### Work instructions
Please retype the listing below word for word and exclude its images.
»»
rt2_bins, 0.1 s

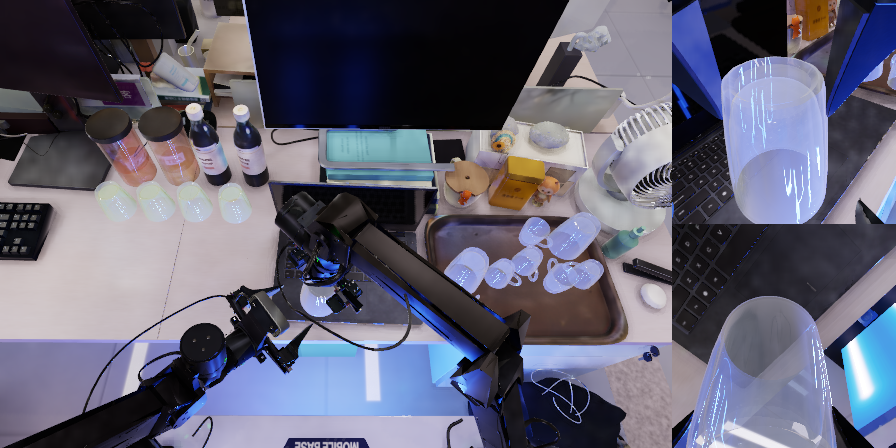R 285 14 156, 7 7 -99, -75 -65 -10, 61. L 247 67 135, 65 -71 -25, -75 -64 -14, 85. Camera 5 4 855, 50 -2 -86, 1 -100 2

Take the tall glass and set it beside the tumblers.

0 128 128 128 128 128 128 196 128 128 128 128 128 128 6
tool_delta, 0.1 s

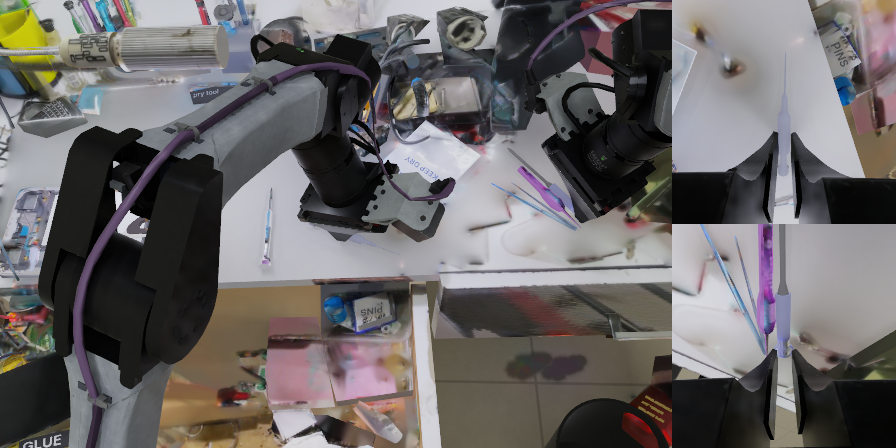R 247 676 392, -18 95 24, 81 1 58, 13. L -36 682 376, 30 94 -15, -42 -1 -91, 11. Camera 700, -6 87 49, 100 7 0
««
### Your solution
rt2_bins, 0.1 s

R 285 14 156, 7 7 -99, -75 -65 -10, 61. L 247 67 135, 65 -71 -25, -75 -64 -14, 85. Camera 5 4 855, 50 -2 -86, 1 -100 2

Take the tall glass and set it beside the tumblers.

0 128 128 128 128 128 128 196 128 128 128 128 128 128 6
tool_delta, 0.1 s

R 247 676 392, -18 95 24, 81 1 58, 13. L -36 682 376, 30 94 -15, -42 -1 -91, 11. Camera 700, -6 87 49, 100 7 0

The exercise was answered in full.